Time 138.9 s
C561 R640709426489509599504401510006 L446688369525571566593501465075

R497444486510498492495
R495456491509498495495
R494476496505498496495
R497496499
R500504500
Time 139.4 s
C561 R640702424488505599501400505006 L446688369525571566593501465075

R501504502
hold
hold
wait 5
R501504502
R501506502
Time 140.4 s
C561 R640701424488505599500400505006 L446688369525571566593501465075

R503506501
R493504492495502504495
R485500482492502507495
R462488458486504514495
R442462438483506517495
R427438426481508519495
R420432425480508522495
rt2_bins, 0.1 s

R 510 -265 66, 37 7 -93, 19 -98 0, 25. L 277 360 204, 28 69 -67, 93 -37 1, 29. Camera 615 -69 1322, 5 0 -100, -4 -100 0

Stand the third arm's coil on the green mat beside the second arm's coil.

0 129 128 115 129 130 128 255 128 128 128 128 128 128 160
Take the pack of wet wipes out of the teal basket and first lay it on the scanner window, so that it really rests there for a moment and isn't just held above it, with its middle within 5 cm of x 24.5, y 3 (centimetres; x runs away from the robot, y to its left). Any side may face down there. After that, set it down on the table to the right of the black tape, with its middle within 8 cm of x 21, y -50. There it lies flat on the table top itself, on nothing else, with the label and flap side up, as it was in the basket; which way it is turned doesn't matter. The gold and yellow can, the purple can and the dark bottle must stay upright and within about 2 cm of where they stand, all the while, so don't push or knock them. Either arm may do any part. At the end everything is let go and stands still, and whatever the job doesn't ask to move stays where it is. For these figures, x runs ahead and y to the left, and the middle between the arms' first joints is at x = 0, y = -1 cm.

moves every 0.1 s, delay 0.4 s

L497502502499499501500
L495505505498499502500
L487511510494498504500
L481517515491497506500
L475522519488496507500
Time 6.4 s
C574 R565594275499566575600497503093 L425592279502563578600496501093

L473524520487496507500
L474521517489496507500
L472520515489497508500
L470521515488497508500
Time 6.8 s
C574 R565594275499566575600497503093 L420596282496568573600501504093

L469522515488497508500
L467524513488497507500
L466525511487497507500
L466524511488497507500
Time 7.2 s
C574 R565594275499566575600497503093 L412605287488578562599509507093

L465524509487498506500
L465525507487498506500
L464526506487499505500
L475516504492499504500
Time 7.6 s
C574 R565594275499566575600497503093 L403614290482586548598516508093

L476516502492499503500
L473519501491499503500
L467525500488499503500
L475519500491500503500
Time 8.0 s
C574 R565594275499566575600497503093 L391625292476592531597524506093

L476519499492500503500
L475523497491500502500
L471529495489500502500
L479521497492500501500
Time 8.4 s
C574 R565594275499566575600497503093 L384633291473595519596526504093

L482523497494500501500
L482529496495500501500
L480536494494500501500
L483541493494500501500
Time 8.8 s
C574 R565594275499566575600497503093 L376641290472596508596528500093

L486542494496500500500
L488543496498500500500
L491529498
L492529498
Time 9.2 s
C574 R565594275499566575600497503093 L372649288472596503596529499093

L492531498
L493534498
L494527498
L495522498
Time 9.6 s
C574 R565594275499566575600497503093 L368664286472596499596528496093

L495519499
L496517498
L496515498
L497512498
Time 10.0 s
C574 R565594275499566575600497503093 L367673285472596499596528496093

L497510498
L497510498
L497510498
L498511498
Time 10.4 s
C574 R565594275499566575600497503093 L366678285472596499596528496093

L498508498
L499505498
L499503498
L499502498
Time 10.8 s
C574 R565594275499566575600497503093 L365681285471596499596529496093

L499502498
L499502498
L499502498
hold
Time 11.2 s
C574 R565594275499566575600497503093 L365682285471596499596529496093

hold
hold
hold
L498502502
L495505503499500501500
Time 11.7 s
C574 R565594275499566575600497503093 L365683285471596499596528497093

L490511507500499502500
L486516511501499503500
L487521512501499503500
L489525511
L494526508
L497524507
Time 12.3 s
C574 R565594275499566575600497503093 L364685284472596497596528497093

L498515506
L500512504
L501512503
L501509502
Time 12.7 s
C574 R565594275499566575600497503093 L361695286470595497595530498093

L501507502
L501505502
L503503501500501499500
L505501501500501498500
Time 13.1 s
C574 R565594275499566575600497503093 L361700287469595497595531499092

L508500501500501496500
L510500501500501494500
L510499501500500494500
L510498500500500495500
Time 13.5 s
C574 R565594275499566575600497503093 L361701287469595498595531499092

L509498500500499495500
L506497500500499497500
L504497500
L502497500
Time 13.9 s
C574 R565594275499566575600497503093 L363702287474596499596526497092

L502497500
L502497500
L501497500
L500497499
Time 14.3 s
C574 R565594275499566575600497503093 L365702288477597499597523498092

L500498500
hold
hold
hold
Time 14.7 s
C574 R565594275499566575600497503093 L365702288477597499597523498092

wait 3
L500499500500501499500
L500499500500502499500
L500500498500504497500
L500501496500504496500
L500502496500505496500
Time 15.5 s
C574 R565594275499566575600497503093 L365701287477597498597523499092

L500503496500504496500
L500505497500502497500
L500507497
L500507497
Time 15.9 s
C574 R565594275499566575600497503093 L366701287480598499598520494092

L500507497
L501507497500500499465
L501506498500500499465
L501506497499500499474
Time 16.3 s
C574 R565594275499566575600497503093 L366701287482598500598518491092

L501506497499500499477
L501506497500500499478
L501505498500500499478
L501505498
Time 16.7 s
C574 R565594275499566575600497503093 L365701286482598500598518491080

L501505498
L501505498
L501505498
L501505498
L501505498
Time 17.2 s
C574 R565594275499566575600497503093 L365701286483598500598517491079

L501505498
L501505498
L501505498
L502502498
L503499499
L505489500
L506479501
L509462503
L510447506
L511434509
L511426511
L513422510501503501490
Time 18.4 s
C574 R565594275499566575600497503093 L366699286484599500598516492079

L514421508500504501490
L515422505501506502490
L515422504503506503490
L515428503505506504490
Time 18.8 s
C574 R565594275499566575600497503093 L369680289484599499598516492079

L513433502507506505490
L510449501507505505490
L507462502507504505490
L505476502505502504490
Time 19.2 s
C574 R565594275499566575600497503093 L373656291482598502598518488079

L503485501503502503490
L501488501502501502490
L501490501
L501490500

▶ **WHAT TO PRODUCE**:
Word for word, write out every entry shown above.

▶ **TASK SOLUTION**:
Time 138.9 s
C561 R640709426489509599504401510006 L446688369525571566593501465075

R497444486510498492495
R495456491509498495495
R494476496505498496495
R497496499
R500504500
Time 139.4 s
C561 R640702424488505599501400505006 L446688369525571566593501465075

R501504502
hold
hold
wait 5
R501504502
R501506502
Time 140.4 s
C561 R640701424488505599500400505006 L446688369525571566593501465075

R503506501
R493504492495502504495
R485500482492502507495
R462488458486504514495
R442462438483506517495
R427438426481508519495
R420432425480508522495
rt2_bins, 0.1 s

R 510 -265 66, 37 7 -93, 19 -98 0, 25. L 277 360 204, 28 69 -67, 93 -37 1, 29. Camera 615 -69 1322, 5 0 -100, -4 -100 0

Stand the third arm's coil on the green mat beside the second arm's coil.

0 129 128 115 129 130 128 255 128 128 128 128 128 128 160
Take the pack of wet wipes out of the teal basket and first lay it on the scanner window, so that it really rests there for a moment and isn't just held above it, with its middle within 5 cm of x 24.5, y 3 (centimetres; x runs away from the robot, y to its left). Any side may face down there. After that, set it down on the table to the right of the black tape, with its middle within 8 cm of x 21, y -50. There it lies flat on the table top itself, on nothing else, with the label and flap side up, as it was in the basket; which way it is turned doesn't matter. The gold and yellow can, the purple can and the dark bottle must stay upright and within about 2 cm of where they stand, all the while, so don't push or knock them. Either arm may do any part. At the end everything is let go and stands still, and whatever the job doesn't ask to move stays where it is. For these figures, x runs ahead and y to the left, and the middle between the arms' first joints is at x = 0, y = -1 cm.

moves every 0.1 s, delay 0.4 s

L497502502499499501500
L495505505498499502500
L487511510494498504500
L481517515491497506500
L475522519488496507500
Time 6.4 s
C574 R565594275499566575600497503093 L425592279502563578600496501093

L473524520487496507500
L474521517489496507500
L472520515489497508500
L470521515488497508500
Time 6.8 s
C574 R565594275499566575600497503093 L420596282496568573600501504093

L469522515488497508500
L467524513488497507500
L466525511487497507500
L466524511488497507500
Time 7.2 s
C574 R565594275499566575600497503093 L412605287488578562599509507093

L465524509487498506500
L465525507487498506500
L464526506487499505500
L475516504492499504500
Time 7.6 s
C574 R565594275499566575600497503093 L403614290482586548598516508093

L476516502492499503500
L473519501491499503500
L467525500488499503500
L475519500491500503500
Time 8.0 s
C574 R565594275499566575600497503093 L391625292476592531597524506093

L476519499492500503500
L475523497491500502500
L471529495489500502500
L479521497492500501500
Time 8.4 s
C574 R565594275499566575600497503093 L384633291473595519596526504093

L482523497494500501500
L482529496495500501500
L480536494494500501500
L483541493494500501500
Time 8.8 s
C574 R565594275499566575600497503093 L376641290472596508596528500093

L486542494496500500500
L488543496498500500500
L491529498
L492529498
Time 9.2 s
C574 R565594275499566575600497503093 L372649288472596503596529499093

L492531498
L493534498
L494527498
L495522498
Time 9.6 s
C574 R565594275499566575600497503093 L368664286472596499596528496093

L495519499
L496517498
L496515498
L497512498
Time 10.0 s
C574 R565594275499566575600497503093 L367673285472596499596528496093

L497510498
L497510498
L497510498
L498511498
Time 10.4 s
C574 R565594275499566575600497503093 L366678285472596499596528496093

L498508498
L499505498
L499503498
L499502498
Time 10.8 s
C574 R565594275499566575600497503093 L365681285471596499596529496093

L499502498
L499502498
L499502498
hold
Time 11.2 s
C574 R565594275499566575600497503093 L365682285471596499596529496093

hold
hold
hold
L498502502
L495505503499500501500
Time 11.7 s
C574 R565594275499566575600497503093 L365683285471596499596528497093

L490511507500499502500
L486516511501499503500
L487521512501499503500
L489525511
L494526508
L497524507
Time 12.3 s
C574 R565594275499566575600497503093 L364685284472596497596528497093

L498515506
L500512504
L501512503
L501509502
Time 12.7 s
C574 R565594275499566575600497503093 L361695286470595497595530498093

L501507502
L501505502
L503503501500501499500
L505501501500501498500
Time 13.1 s
C574 R565594275499566575600497503093 L361700287469595497595531499092

L508500501500501496500
L510500501500501494500
L510499501500500494500
L510498500500500495500
Time 13.5 s
C574 R565594275499566575600497503093 L361701287469595498595531499092

L509498500500499495500
L506497500500499497500
L504497500
L502497500
Time 13.9 s
C574 R565594275499566575600497503093 L363702287474596499596526497092

L502497500
L502497500
L501497500
L500497499
Time 14.3 s
C574 R565594275499566575600497503093 L365702288477597499597523498092

L500498500
hold
hold
hold
Time 14.7 s
C574 R565594275499566575600497503093 L365702288477597499597523498092

wait 3
L500499500500501499500
L500499500500502499500
L500500498500504497500
L500501496500504496500
L500502496500505496500
Time 15.5 s
C574 R565594275499566575600497503093 L365701287477597498597523499092

L500503496500504496500
L500505497500502497500
L500507497
L500507497
Time 15.9 s
C574 R565594275499566575600497503093 L366701287480598499598520494092

L500507497
L501507497500500499465
L501506498500500499465
L501506497499500499474
Time 16.3 s
C574 R565594275499566575600497503093 L366701287482598500598518491092

L501506497499500499477
L501506497500500499478
L501505498500500499478
L501505498
Time 16.7 s
C574 R565594275499566575600497503093 L365701286482598500598518491080

L501505498
L501505498
L501505498
L501505498
L501505498
Time 17.2 s
C574 R565594275499566575600497503093 L365701286483598500598517491079

L501505498
L501505498
L501505498
L502502498
L503499499
L505489500
L506479501
L509462503
L510447506
L511434509
L511426511
L513422510501503501490
Time 18.4 s
C574 R565594275499566575600497503093 L366699286484599500598516492079

L514421508500504501490
L515422505501506502490
L515422504503506503490
L515428503505506504490
Time 18.8 s
C574 R565594275499566575600497503093 L369680289484599499598516492079

L513433502507506505490
L510449501507505505490
L507462502507504505490
L505476502505502504490
Time 19.2 s
C574 R565594275499566575600497503093 L373656291482598502598518488079

L503485501503502503490
L501488501502501502490
L501490501
L501490500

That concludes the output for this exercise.